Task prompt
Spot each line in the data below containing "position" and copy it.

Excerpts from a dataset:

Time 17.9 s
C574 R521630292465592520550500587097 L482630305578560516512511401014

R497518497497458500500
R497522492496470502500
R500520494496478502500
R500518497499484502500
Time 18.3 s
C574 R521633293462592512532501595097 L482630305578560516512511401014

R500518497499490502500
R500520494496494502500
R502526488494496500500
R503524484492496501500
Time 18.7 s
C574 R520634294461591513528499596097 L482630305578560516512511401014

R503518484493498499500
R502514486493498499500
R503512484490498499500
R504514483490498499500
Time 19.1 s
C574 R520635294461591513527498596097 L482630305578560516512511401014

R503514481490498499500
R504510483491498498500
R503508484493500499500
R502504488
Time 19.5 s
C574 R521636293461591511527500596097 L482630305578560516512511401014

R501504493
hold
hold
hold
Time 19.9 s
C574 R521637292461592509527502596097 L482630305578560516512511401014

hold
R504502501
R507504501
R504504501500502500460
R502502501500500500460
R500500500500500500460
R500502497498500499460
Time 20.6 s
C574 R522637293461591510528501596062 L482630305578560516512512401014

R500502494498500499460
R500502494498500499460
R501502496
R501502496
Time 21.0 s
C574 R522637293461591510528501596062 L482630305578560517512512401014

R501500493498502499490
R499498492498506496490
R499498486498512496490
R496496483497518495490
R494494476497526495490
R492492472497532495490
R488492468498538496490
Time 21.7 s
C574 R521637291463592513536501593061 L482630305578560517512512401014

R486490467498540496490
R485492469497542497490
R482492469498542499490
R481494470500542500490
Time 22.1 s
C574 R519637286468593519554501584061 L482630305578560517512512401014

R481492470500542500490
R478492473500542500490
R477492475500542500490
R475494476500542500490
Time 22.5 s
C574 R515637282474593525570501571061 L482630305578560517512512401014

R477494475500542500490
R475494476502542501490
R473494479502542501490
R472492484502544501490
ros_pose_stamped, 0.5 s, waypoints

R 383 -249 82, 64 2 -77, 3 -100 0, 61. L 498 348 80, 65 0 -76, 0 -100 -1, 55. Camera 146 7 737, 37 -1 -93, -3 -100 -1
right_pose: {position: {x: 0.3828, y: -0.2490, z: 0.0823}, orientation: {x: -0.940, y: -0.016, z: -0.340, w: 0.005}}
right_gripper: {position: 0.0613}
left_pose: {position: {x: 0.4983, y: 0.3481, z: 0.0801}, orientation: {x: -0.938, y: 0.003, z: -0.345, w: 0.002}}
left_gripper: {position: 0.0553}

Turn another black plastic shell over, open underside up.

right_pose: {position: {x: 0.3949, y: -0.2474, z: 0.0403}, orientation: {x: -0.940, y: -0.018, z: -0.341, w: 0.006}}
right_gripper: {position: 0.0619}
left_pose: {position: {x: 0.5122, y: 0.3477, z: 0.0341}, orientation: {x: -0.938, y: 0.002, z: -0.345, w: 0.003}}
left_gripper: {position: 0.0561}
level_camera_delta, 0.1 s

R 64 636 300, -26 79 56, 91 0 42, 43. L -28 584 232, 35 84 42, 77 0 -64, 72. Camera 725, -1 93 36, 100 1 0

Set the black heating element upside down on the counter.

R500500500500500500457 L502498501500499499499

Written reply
right_pose: {position: {x: 0.3828, y: -0.2490, z: 0.0823}, orientation: {x: -0.940, y: -0.016, z: -0.340, w: 0.005}}
right_gripper: {position: 0.0613}
left_pose: {position: {x: 0.4983, y: 0.3481, z: 0.0801}, orientation: {x: -0.938, y: 0.003, z: -0.345, w: 0.002}}
left_gripper: {position: 0.0553}
right_pose: {position: {x: 0.3949, y: -0.2474, z: 0.0403}, orientation: {x: -0.940, y: -0.018, z: -0.341, w: 0.006}}
right_gripper: {position: 0.0619}
left_pose: {position: {x: 0.5122, y: 0.3477, z: 0.0341}, orientation: {x: -0.938, y: 0.002, z: -0.345, w: 0.003}}
left_gripper: {position: 0.0561}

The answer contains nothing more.